When I finally blew out my right knee, the surgeon told me after the reconstruction that it looked like a grenade went off inside my joint. Further x-rays confirmed that similar damage was done to the left knee as well. The only difference between the two was that I broke the left ankle and was off that leg for 6 to 8 weeks. My right leg was left with the responsibility of doing all the work for my 200 pounds of muscle. You can still see a visible difference between the musculature of each leg. It’s not a huge difference, but probably saved my left knee from the same fate.
I debated with myself about whether I should tell you how I blew out the knee… and I guess I will as long as you hold your laughter until a later time. You promise? Ok.
I tore my ACL, my PCL, and my meniscular ligament… drum roll please… playing kickball with a bunch of Girl Scouts. I worked for the county office of the Girl Scouts as their athletics director, and just had to participate in all the programs I ran. It was humiliating tell that to the doctors and surgeons in the E.R.
I was 22 then, and after the knee healed, I started playing basketball again, hiking long distances, and weight training to get my legs back to their massive former selves. I got stronger, kept healing, and didn’t stop the intensity of my life.

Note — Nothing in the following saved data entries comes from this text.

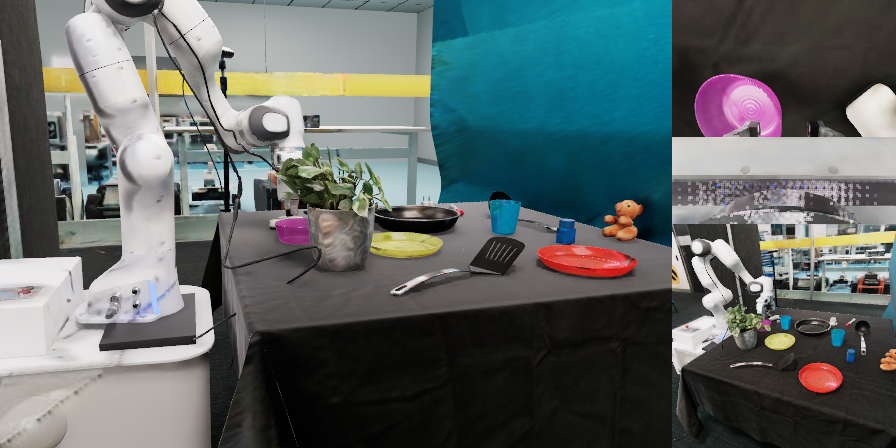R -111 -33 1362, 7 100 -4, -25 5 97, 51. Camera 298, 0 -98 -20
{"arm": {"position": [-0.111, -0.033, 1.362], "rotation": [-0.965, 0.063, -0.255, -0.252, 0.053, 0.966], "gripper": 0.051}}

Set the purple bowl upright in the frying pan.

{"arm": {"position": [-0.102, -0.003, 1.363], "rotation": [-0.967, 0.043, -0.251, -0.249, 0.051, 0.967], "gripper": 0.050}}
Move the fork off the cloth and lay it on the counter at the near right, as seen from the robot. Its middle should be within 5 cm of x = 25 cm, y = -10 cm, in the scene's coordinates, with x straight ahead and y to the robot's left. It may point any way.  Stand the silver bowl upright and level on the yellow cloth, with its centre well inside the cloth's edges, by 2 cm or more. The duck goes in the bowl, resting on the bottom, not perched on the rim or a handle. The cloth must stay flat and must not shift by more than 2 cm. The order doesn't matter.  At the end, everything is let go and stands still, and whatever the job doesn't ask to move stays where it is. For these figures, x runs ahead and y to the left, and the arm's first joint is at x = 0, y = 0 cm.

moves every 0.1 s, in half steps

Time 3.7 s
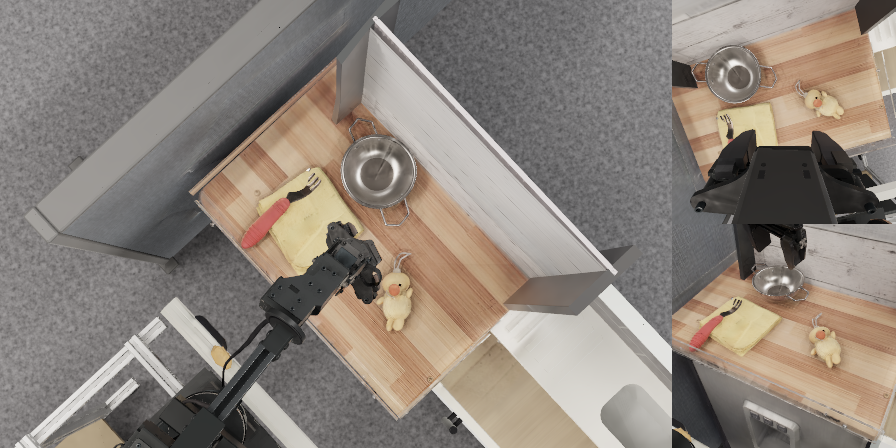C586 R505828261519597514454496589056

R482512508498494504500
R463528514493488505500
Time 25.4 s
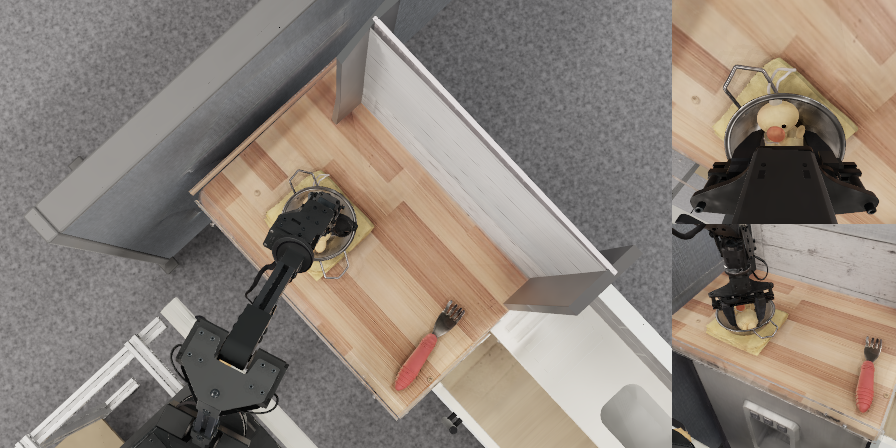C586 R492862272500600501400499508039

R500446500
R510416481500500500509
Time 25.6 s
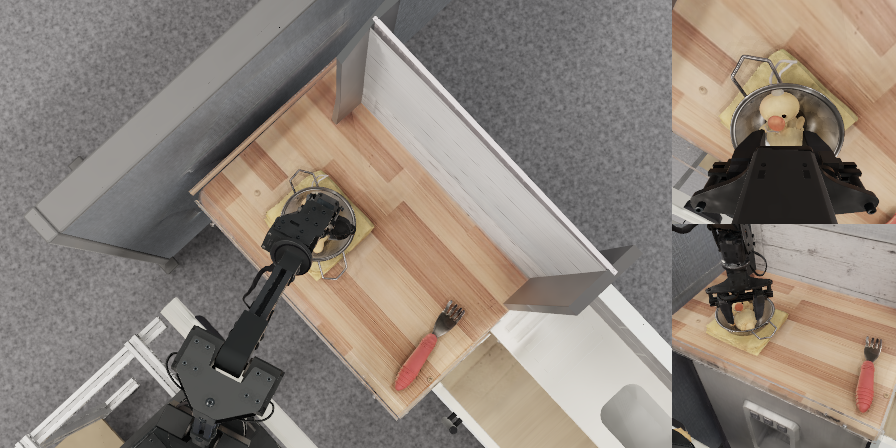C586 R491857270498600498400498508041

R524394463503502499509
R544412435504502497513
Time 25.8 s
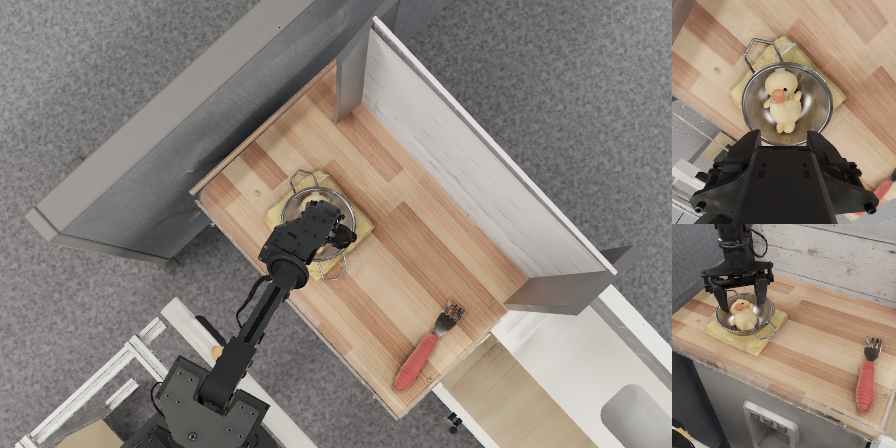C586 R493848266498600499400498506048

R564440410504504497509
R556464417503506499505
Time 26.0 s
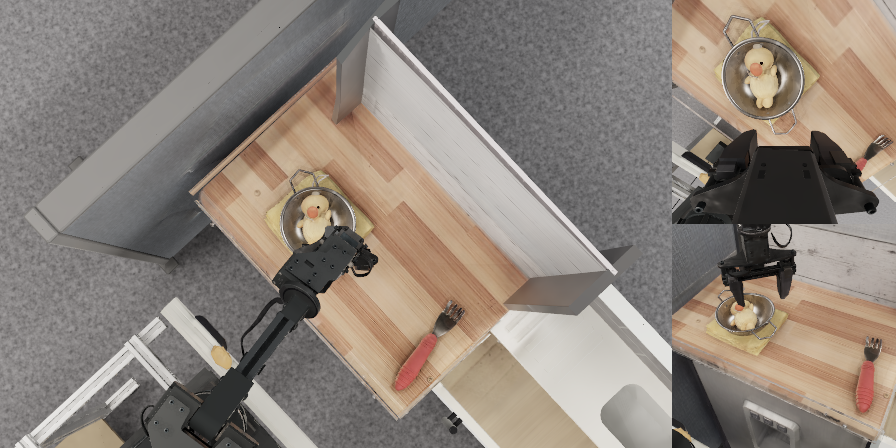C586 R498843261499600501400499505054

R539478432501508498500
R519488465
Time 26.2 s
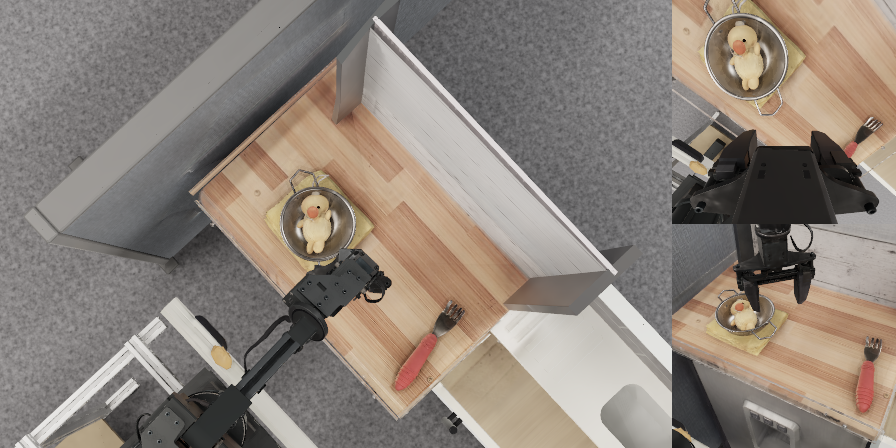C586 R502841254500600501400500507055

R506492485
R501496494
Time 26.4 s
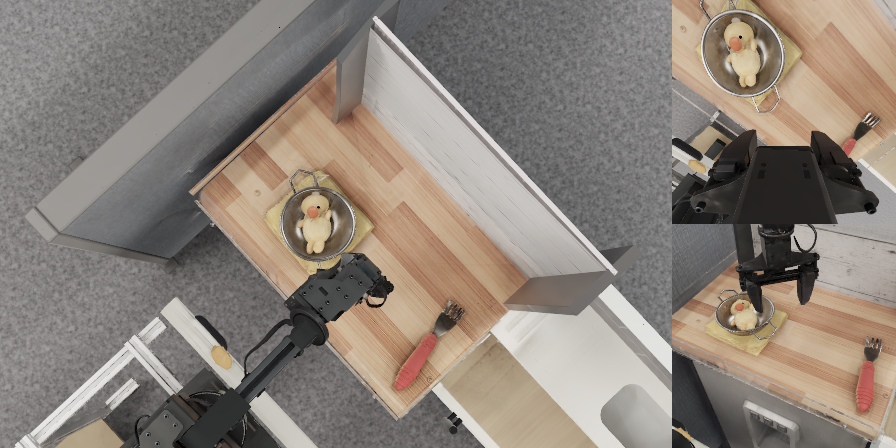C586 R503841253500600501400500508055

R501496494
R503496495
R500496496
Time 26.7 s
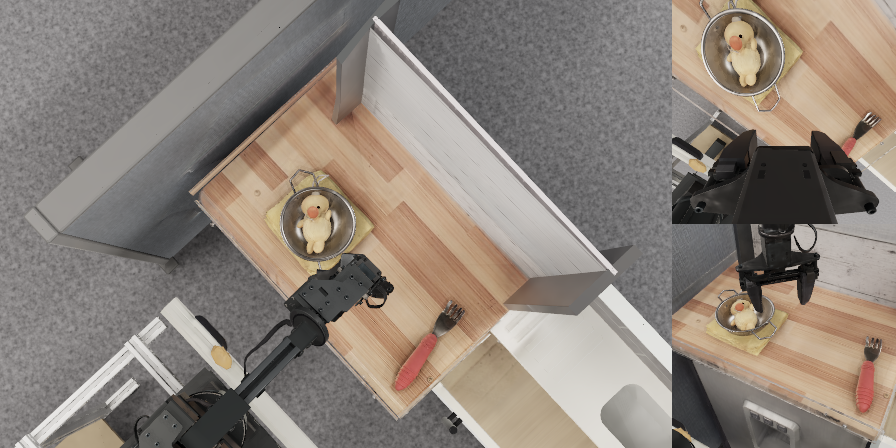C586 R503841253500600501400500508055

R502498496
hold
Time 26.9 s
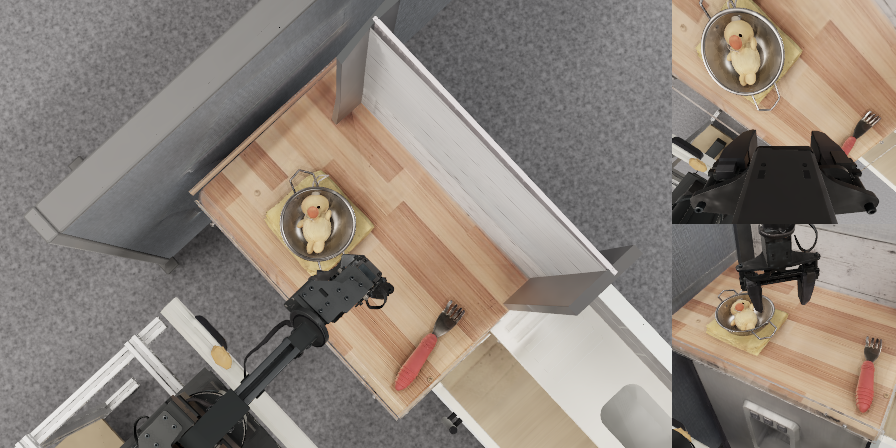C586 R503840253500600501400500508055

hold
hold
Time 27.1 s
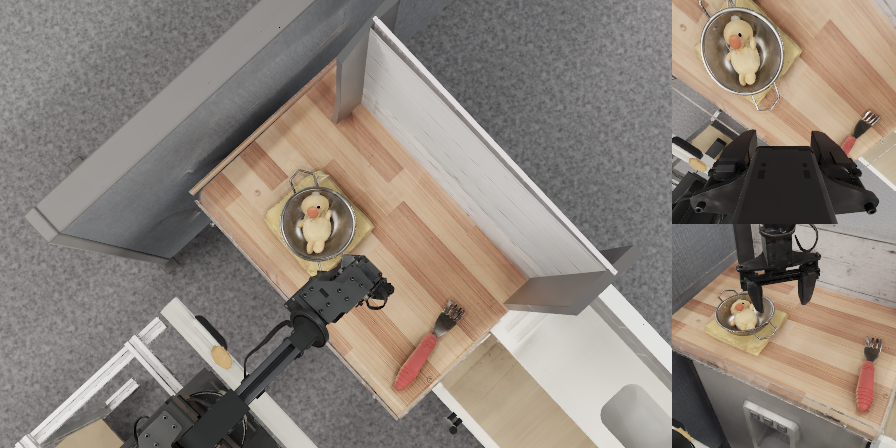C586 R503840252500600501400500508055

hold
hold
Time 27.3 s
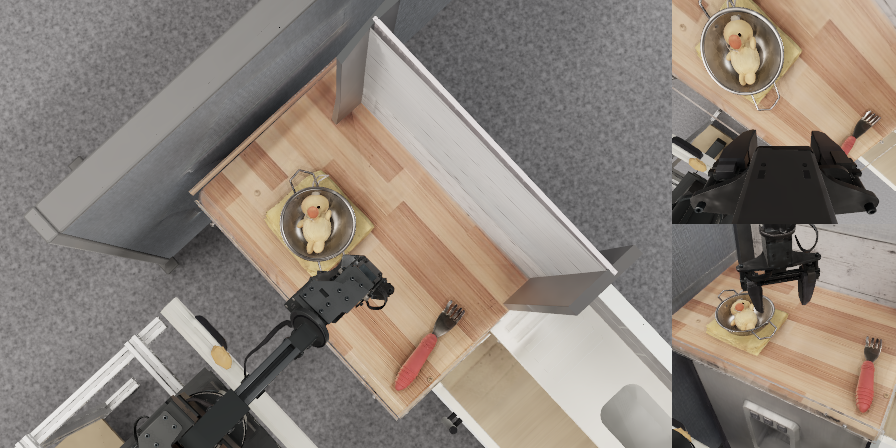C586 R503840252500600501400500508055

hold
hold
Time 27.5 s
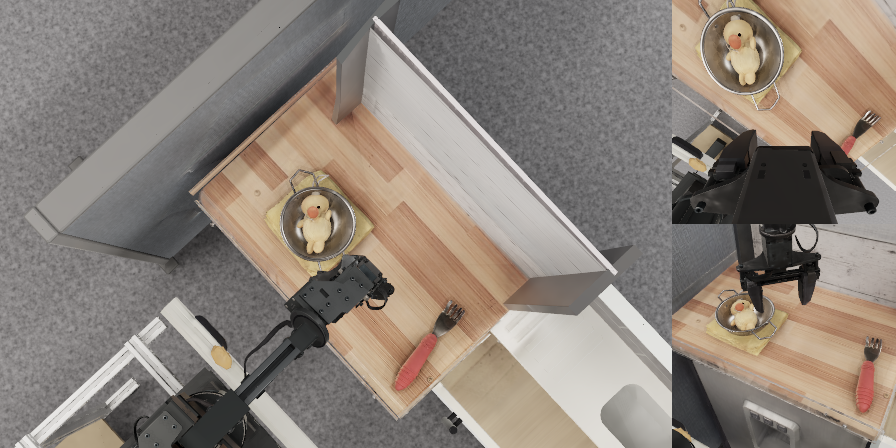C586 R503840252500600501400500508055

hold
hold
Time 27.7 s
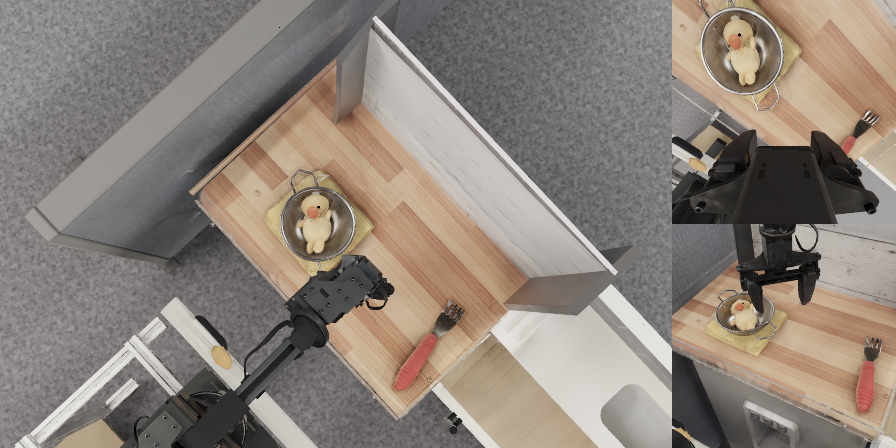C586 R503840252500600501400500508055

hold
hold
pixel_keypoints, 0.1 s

Now, I sit still and the knees ache. I move around and the knees pop, ache, and sometimes just give out at random times. I got sick this spring with a still unidentified illness/condition that causes fluid to constantly build up in my lungs. For some odd reason, beyond making it hard to breathe, and giving me intermittent chest pain, but I also strangely have a lot more stiffness and pain in my joints - especially the knees.
Through all the suffering and self-abuse, I wouldn’t change a thing about my choice to push myself beyond the physical limits everyone tried to impose upon me. I still disgust some and receive insults and scornful scowls from most other people. But for those who get to know me, they first see my ability to be as good or better than they are at most sports, but then actually look past the ugly hands to see a smart, funny, charming, and sensitive man just wanting a little respect - and maybe free knee replacement.